Öffentliche Bekanntmachung

Festsetzung der unveränderten Grundsteuer für die Gemeinde Forbach gemäß § 27 Abs. 3 des Grundsteuergesetzes.

Gemäß § 27 Abs. 3 des Grundsteuergesetzes werden die Gemeinden ermächtigt, die Grundsteuer durch öffentliche Bekanntmachung dann festzusetzen, wenn sich gegenüber dem Vorjahr keine Änderung ergibt.
1. SteuerfestsetzungDer Gemeinderat hat durch Hebesatzsatzung vom 20.11.2024 die Hebesätze für die Grundsteuer für das Kalenderjahr 2025 festgesetzt auf- 700 v.H. für die Betriebe der Land- und Forstwirtschaft (Grundsteuer A) und- 610 v.H. für die Grundstücke (Grundsteuer B). Die Hebesätze gelten unverändert fort. Für diejenigen Steuerschuldner, die für das Kalenderjahr 2026 die gleiche Grundsteuer wie im Vorjahr zu entrichten haben, wird aufgrund von § 51 Abs. 3 Landesgrundsteuergesetz (LGrStG) die Grundsteuer für das Kalenderjahr 2026 in derselben Höhe wie für das Kalenderjahr 2025 durch öffentliche Bekanntmachung festgesetzt. Für die Steuerschuldner treten mit dem Tage der öffentlichen Bekanntmachung die gleichen Rechtswirkungen ein, wie wenn ihnen an diesem Tage ein schriftlicher Steuerbescheid zugegangen wäre. Dies gilt nicht, wenn Änderungen in der sachlichen oder persönlichen Steuerpflicht eintreten. In diesen Fällen ergeht anknüpfend an den Messbescheid des Finanzamts ein entsprechender schriftlicher Grundsteuerbescheid.
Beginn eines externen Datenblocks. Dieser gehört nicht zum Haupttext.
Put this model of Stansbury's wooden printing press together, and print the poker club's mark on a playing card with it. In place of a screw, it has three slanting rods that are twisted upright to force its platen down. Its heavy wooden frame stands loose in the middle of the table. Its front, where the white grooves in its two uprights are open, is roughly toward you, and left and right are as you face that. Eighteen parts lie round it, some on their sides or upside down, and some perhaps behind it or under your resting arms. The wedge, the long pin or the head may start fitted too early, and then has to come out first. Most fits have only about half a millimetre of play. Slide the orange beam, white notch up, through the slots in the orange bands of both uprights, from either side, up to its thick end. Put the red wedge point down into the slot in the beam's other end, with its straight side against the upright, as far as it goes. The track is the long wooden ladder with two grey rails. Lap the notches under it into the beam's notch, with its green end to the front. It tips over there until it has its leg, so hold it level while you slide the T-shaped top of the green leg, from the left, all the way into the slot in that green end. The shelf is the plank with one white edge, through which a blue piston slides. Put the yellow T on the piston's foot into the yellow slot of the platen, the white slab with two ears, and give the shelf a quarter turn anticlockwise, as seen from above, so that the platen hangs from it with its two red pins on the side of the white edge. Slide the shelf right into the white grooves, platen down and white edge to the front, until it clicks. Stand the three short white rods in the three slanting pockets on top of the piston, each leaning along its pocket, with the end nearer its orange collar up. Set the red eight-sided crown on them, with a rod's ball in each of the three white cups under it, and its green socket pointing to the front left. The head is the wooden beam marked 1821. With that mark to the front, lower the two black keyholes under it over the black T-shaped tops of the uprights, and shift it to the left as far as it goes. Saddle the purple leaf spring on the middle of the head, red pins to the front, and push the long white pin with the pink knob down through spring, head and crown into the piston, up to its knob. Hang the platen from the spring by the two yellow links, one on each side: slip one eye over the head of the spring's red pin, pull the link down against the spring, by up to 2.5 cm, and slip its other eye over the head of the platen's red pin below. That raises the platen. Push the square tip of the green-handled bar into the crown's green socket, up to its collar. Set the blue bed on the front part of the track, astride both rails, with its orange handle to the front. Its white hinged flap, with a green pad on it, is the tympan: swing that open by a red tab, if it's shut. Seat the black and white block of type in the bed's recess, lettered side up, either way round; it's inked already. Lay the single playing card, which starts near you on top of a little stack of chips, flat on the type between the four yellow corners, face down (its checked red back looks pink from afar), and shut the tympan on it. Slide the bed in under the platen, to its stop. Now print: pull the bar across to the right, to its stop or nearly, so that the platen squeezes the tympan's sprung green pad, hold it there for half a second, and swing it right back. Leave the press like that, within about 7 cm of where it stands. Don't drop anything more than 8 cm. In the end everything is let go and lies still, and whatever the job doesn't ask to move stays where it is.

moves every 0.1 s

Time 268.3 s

2. ZahlungsaufforderungDie Steuerschuldner werden gebeten, die Grundsteuer für das Jahr 2026 zu den Fälligkeitsterminen und mit den Beträgen, die sich aus dem letzten schriftlichen Grundsteuerbescheid vor Veröffentlichung dieser Bekanntmachung ergeben, auf eines der in diesem Bescheid angegebenen Bankkonten der Gemeindekasse zu überweisen.

3. RechtsbehelfsbelehrungGegen diese durch öffentliche Bekanntmachung bewirkte Steuerfestsetzung kann innerhalb eines Monats nach dieser öffentlichen Bekanntmachung Widerspruch erhoben werden. Der Widerspruch ist beim Bürgermeisteramt Forbach, Landstr. 27, 76596 Forbach schriftlich oder zur Niederschrift einzulegen.

4. HinweiseDer Widerspruch hat keine aufschiebende Wirkung (§ 80 Abs. 2 Satz 1 Nr. 1 der Verwaltungsgerichtsordnung - VwGO). Dies bedeutet, dass angeforderte Beträge auch bei Einlegung eines Widerspruchs fristgerecht zu entrichten sind. Bei verspäteter Zahlung treten Säumnis- und Vollstreckungsfolgen ein.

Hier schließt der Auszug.